We have these stories in our heart and inside us.
This makes us strong.
This is for the next generation, so they can strongly hold the stories like we do.

According to the story, the seven sisters travel again and again from the sky to the earth to escape the persistent Nyiru’s unwanted attentions. They turn into their human form to hide, but he always finds them and they flee back to the sky. As Nyiru is chasing the sisters he tries to catch them by using magic to turn into the most tempting kampurarpra (bush tomatoes) for the sisters to eat and the most beautiful Ili (fig) tree for them to camp under. However, the sisters are too clever for Nyiru and outwit him as they are knowledgeable about his magic. They go hungry and run through the night rather than be caught by Nyiru.

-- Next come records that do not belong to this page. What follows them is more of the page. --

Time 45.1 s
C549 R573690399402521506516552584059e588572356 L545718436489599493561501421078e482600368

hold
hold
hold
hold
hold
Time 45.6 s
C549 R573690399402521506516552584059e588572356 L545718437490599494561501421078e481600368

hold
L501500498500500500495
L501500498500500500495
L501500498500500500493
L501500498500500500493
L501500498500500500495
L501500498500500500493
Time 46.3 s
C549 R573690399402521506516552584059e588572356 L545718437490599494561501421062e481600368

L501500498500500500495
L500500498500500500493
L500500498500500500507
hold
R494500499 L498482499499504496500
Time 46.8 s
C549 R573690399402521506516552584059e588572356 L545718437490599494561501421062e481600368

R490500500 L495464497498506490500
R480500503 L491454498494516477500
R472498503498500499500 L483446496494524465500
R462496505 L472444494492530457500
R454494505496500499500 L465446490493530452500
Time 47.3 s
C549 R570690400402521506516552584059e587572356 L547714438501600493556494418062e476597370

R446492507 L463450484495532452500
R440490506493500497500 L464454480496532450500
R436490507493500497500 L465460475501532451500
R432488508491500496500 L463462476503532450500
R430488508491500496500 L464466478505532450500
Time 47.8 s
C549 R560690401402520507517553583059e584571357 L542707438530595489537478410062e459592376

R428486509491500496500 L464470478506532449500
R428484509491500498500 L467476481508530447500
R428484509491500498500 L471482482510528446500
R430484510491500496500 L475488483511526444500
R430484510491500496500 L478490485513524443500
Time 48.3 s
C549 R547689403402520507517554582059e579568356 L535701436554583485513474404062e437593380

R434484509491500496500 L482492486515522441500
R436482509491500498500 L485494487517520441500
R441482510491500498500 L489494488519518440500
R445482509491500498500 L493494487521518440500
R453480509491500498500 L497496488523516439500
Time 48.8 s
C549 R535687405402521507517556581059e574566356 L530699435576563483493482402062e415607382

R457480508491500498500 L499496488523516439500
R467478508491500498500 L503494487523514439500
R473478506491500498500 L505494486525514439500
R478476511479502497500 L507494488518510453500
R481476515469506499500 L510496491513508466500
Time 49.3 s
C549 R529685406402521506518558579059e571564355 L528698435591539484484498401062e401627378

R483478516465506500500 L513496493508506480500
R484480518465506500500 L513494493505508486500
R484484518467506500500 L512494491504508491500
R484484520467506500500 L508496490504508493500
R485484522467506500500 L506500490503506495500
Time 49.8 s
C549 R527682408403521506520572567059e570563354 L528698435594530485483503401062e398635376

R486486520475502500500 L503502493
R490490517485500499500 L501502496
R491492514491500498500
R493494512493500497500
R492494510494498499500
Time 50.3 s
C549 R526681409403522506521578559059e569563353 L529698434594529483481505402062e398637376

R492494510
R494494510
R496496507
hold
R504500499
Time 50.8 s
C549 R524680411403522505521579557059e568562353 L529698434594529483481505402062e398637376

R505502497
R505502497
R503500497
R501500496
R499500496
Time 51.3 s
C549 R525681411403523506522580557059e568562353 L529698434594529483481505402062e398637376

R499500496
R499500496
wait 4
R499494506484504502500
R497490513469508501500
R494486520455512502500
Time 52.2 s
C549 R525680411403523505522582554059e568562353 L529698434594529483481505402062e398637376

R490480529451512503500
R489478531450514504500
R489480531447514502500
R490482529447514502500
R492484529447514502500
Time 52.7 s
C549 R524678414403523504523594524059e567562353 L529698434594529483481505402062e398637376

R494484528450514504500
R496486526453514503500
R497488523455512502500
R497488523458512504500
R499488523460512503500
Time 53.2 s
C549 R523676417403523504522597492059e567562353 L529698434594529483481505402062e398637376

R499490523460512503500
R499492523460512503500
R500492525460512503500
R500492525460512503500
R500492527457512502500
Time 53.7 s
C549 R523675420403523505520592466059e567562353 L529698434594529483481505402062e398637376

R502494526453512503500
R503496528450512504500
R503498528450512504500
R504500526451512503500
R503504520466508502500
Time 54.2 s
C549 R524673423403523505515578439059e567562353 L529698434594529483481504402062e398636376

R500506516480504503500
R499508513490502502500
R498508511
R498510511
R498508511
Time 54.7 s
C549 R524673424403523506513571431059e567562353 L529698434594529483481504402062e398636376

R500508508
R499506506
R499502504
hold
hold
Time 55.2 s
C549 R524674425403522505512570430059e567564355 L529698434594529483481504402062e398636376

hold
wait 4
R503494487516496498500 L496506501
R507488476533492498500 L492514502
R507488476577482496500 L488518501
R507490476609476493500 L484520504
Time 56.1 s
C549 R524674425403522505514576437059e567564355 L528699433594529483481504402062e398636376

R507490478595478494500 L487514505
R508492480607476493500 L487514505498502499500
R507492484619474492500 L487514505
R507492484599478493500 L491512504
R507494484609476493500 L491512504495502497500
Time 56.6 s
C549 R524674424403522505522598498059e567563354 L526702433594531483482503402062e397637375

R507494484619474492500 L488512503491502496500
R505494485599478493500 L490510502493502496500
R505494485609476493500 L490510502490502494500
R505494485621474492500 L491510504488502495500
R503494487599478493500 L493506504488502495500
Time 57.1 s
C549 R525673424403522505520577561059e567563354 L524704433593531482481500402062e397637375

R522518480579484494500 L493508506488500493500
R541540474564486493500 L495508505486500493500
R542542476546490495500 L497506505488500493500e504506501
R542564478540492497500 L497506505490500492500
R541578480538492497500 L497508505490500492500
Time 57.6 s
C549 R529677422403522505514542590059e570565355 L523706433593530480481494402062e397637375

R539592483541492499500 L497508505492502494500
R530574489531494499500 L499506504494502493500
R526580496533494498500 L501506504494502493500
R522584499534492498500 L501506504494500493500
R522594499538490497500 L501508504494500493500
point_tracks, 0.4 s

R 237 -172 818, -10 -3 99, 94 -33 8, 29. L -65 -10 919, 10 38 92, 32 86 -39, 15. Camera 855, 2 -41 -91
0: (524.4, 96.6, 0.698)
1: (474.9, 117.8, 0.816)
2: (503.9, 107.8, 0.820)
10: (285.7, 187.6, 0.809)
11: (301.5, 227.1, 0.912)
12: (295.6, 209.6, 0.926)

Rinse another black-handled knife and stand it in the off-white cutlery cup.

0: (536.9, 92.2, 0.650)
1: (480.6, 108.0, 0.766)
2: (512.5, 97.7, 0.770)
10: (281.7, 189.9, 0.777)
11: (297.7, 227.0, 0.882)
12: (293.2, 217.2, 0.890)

Every now and again one of the women fall victim to his ways. It is said that he eventually captures the youngest sister, but with the help of the oldest sister, she escapes back to her sisters who are waiting for her. Eventually the sisters fly back into the sky to escape Nyiru, reforming the constellation (and in some cases the artist will secretly depict sexual elements as Nyiru is really only after one thing).

 Artist  Nyukana Norris  standing with the WOMEN'S collaborative painting at Kaltjiti (Fregon), 2016. Image courtesy Kaltjiti Arts, Fregon.

Artist Nyukana Norris standing with the WOMEN'S collaborative painting at Kaltjiti (Fregon), 2016. Image courtesy Kaltjiti Arts, Fregon.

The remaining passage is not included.